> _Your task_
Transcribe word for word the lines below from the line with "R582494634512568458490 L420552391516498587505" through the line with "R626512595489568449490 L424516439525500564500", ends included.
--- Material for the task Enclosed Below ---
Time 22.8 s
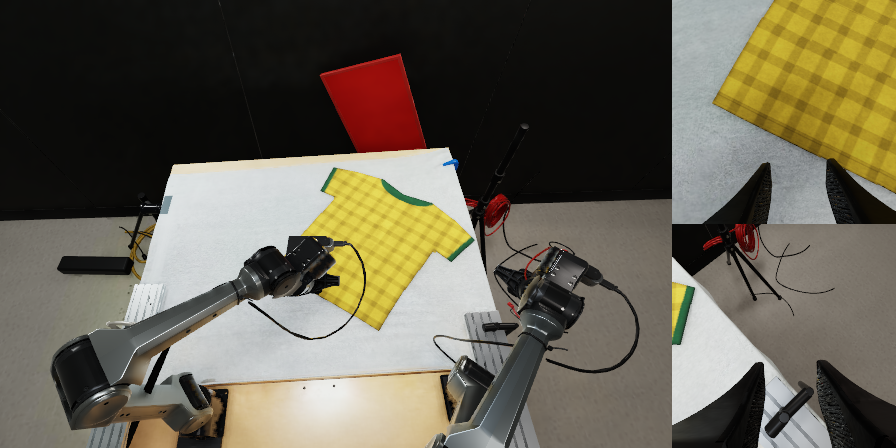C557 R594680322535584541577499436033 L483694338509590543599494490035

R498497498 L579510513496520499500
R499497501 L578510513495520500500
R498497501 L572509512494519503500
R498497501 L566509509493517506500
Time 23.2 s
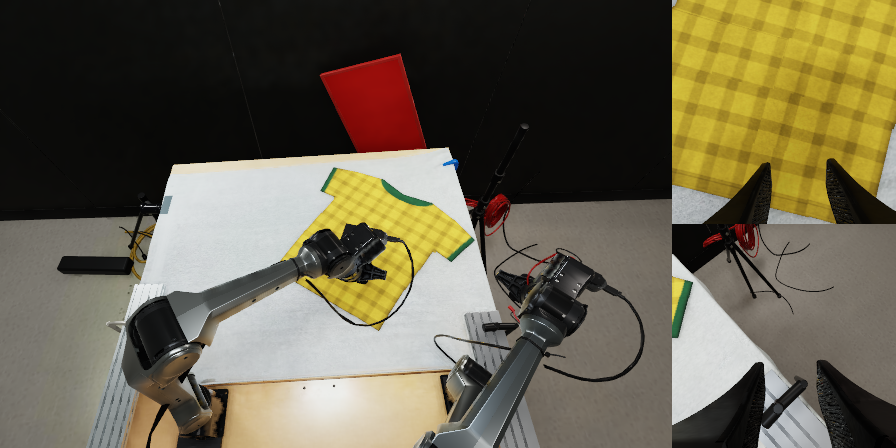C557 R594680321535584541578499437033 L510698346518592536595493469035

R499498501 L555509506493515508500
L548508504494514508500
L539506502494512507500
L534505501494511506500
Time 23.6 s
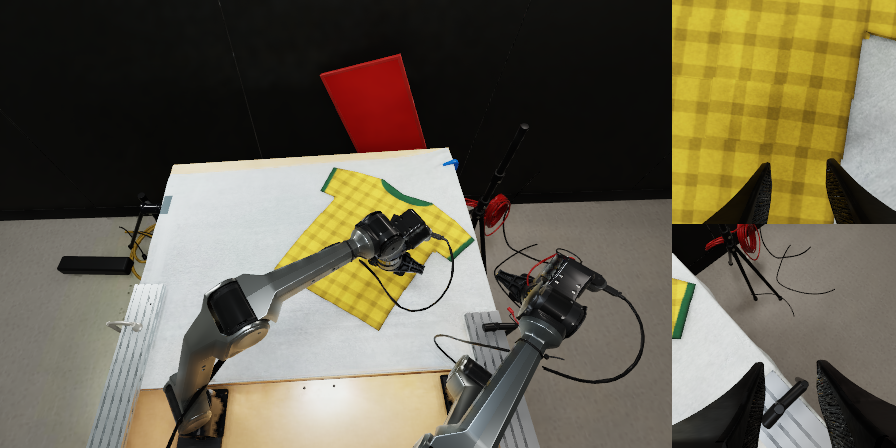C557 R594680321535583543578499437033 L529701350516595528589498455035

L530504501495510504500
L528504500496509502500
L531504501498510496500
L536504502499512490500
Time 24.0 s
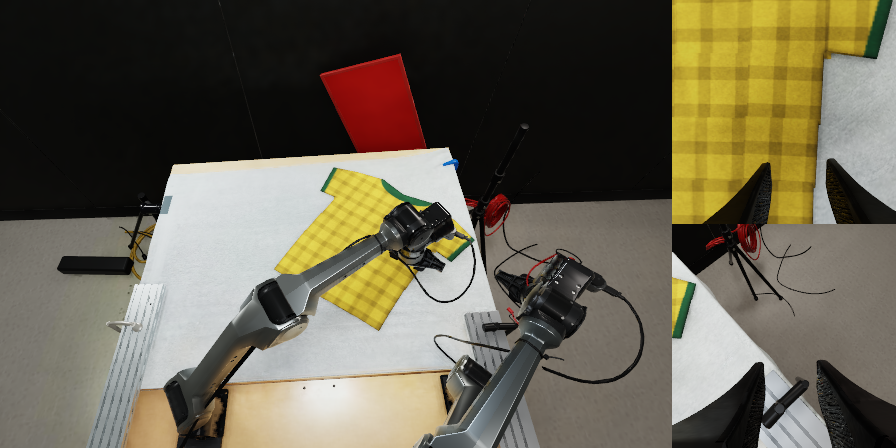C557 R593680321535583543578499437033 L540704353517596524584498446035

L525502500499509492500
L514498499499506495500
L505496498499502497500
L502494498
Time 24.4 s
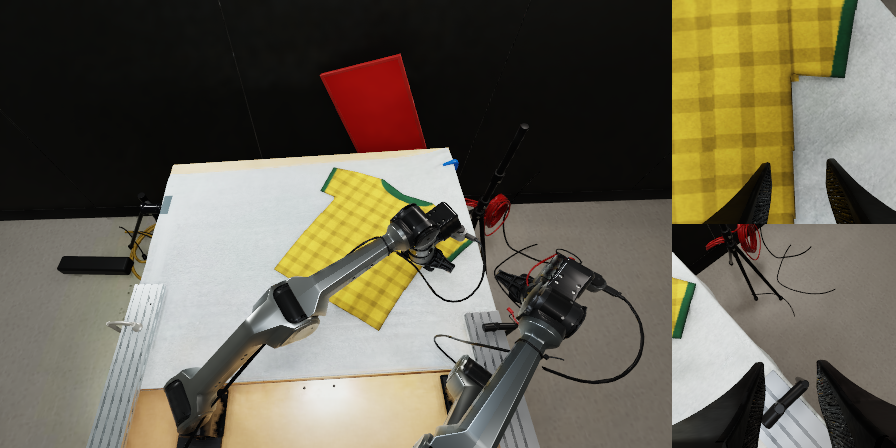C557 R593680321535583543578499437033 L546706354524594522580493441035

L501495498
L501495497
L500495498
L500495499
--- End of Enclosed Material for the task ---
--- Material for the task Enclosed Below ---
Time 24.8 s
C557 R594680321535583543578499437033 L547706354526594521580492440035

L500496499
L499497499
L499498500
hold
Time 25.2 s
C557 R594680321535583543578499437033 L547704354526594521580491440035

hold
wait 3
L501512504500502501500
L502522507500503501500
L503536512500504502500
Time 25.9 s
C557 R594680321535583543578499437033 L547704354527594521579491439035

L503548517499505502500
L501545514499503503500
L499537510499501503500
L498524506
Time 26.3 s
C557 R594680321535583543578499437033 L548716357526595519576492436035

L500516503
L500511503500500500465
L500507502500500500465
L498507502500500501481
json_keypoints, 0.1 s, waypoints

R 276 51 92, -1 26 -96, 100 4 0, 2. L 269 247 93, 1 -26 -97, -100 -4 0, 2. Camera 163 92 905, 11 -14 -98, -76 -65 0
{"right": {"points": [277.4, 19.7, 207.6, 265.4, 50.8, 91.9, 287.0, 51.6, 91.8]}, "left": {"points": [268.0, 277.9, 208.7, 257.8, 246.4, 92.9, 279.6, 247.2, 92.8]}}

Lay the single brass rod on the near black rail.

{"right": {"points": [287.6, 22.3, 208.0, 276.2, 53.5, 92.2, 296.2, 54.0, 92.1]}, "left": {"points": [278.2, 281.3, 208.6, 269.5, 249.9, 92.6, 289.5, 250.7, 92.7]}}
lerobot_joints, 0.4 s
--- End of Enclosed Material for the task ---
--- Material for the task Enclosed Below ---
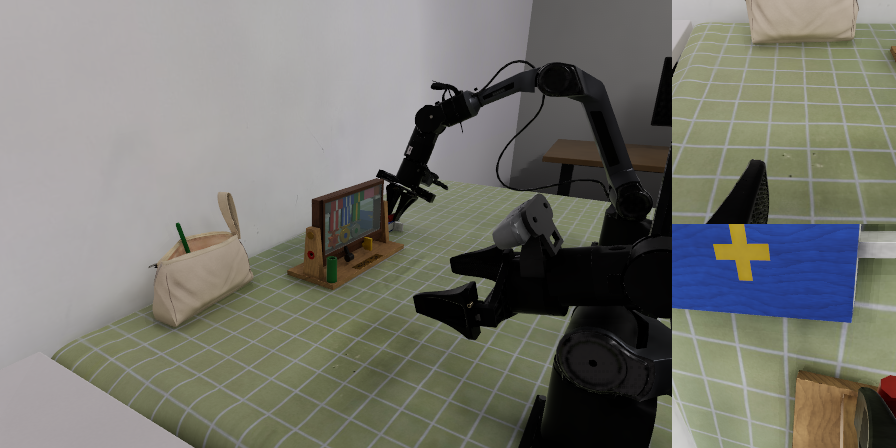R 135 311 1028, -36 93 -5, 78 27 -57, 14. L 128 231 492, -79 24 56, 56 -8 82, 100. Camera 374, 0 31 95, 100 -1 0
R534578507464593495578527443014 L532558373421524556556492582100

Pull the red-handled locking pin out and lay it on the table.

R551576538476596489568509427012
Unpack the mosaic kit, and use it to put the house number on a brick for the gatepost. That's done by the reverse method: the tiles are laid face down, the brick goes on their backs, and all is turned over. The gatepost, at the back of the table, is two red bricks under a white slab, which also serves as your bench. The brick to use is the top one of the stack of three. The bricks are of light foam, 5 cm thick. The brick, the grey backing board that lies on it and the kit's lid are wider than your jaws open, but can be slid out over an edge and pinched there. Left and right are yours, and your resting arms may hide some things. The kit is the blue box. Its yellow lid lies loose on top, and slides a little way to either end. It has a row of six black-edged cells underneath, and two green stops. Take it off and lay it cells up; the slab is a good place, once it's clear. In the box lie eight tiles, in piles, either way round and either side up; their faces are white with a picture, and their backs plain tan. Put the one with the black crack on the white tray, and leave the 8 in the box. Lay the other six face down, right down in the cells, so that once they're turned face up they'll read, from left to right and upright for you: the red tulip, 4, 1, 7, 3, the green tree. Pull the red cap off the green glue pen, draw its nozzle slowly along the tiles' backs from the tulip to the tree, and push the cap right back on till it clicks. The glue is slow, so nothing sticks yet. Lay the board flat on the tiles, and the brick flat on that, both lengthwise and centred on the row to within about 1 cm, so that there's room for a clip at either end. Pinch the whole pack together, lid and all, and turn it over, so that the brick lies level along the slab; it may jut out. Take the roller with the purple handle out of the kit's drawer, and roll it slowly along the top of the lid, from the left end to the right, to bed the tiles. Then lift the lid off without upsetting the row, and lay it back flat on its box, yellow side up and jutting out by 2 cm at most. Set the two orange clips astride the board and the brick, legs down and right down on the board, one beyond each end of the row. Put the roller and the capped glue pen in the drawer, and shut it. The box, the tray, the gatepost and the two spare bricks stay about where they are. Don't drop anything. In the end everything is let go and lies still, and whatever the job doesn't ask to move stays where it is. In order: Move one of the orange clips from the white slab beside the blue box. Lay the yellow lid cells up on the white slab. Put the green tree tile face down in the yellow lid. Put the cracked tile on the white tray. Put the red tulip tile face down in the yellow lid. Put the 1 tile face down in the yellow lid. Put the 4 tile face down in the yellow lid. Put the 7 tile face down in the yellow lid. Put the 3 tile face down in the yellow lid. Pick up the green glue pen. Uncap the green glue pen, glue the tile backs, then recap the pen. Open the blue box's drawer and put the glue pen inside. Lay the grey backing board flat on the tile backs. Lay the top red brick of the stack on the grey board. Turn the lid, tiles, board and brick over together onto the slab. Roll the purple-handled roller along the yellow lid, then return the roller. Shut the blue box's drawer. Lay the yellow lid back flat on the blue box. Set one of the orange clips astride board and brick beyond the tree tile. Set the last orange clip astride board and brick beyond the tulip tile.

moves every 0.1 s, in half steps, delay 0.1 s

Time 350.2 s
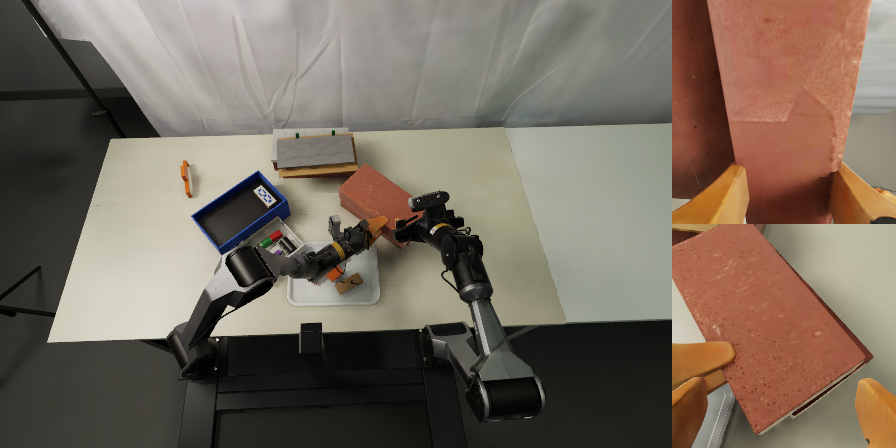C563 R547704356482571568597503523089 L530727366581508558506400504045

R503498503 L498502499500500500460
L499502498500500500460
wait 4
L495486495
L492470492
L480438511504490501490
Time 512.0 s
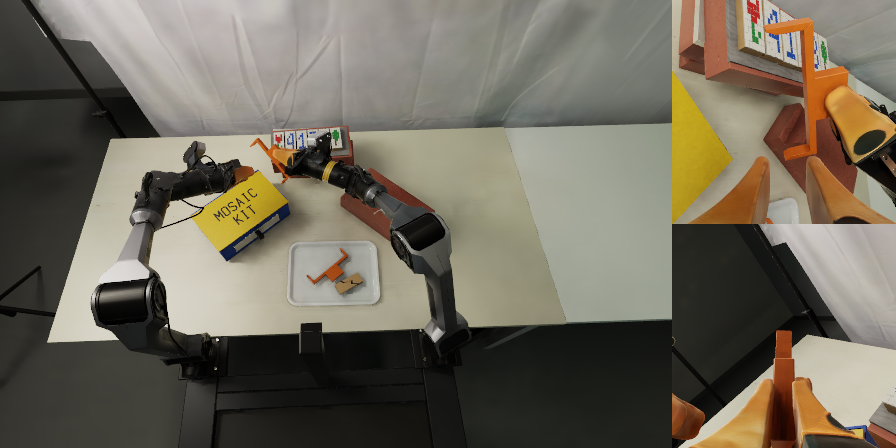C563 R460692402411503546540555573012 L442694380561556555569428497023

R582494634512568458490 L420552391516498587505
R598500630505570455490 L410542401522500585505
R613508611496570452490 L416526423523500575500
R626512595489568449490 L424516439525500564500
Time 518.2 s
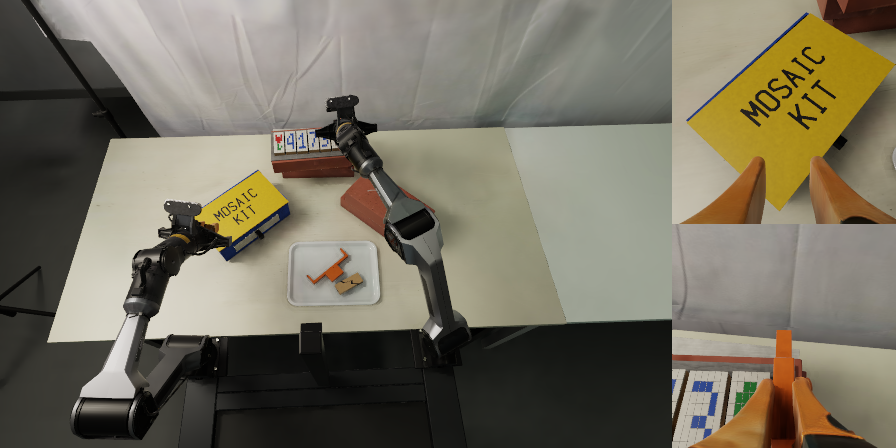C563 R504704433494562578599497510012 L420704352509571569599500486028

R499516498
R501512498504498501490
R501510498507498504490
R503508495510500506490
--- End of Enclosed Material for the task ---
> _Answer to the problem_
R582494634512568458490 L420552391516498587505
R598500630505570455490 L410542401522500585505
R613508611496570452490 L416526423523500575500
R626512595489568449490 L424516439525500564500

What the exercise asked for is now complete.